Poligami Dalam Islam : Tujuan Dampak dan Syaratnya -->

Poligami Dalam Islam : Tujuan Dampak dan Syaratnya

Kamis, 11 Juni 2020, Juni 11, 2020
Syarat dan Dampak Poligami Dalam Islam,- Hai Sobat Muslim, Islam merupakan Agama Rahmatan Lil Al Aalamin, dimana semua telah diatur secara adil dan sebaik – baiknya perkara.
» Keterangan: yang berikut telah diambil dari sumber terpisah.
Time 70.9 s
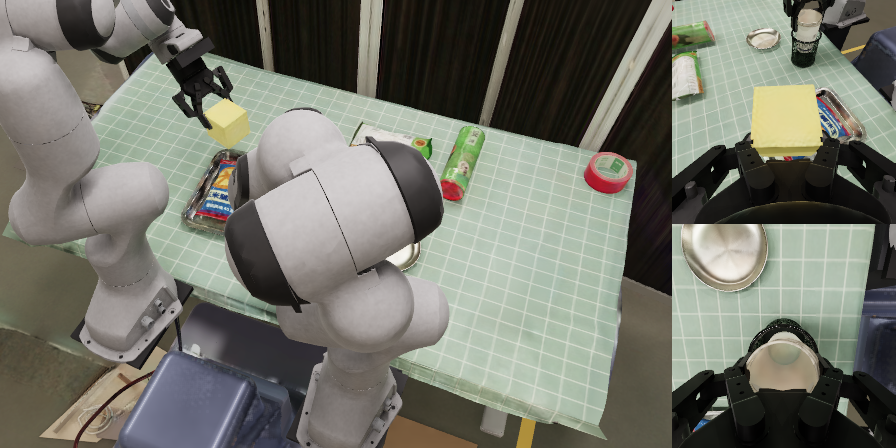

Namun ketika kita mendahulukan nafsu tentunya akan banyak hal yang akan dipertentangkan salah satunya adalah Bab tentang Poligami.

poligami dalam islam

Sebenarnya bagaimana sih pandangan Islam tentang Poligami ? Apa Dampak Poligami ? Apa Syarat Poligami ? atau bagaimana sih Konsep Poligami dalam Islam ?

Dalam bayang-bayang banyak orang bahkan mungkin setiap insan, setuju bahwa pernikahan adalah ikatan antara satu laki-laki dan satu perempuan.
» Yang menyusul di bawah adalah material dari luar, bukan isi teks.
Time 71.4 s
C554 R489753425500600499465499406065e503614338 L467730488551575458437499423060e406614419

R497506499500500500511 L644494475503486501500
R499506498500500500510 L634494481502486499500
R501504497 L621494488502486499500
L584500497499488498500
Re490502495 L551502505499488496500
Dimana dalam ikatan tersebut bergantung pada cinta dan kebutuhan untuk menghabiskan hidup secara bersama – sama dalam kesenangan dan kesedihan hingga akhir hayat memisahkan.
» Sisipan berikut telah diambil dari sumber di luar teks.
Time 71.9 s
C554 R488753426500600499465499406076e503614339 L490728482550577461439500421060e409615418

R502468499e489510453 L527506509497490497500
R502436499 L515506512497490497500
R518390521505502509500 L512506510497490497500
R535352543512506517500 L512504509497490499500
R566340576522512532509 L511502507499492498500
Namun kenyataannya, gagasan pernikahan ideal bagi sebagian orang tidak akan absolut seperti itu.

Ada poligami, yang merupakan periode waktu normal untuk pernikahan yang terdiri dari 1 suami dengan beberapa pasangan.

Hal ini juga telah banyak memancing perdebatan antar sesama manusia tentang Manfaat dan Mudharat dari Poligami dalam Islam.

Meskipun dianggap telah memasuki wilayah yang Pribadi, Namun pemerintah telah mengatur masalah ini dalam Peraturan Perkawinan yang harus dipenuhi keadaan.

Bahkan pembinaan untuk kesiapan memasuki bagian poligami mulai berkembang di kota-kota besar.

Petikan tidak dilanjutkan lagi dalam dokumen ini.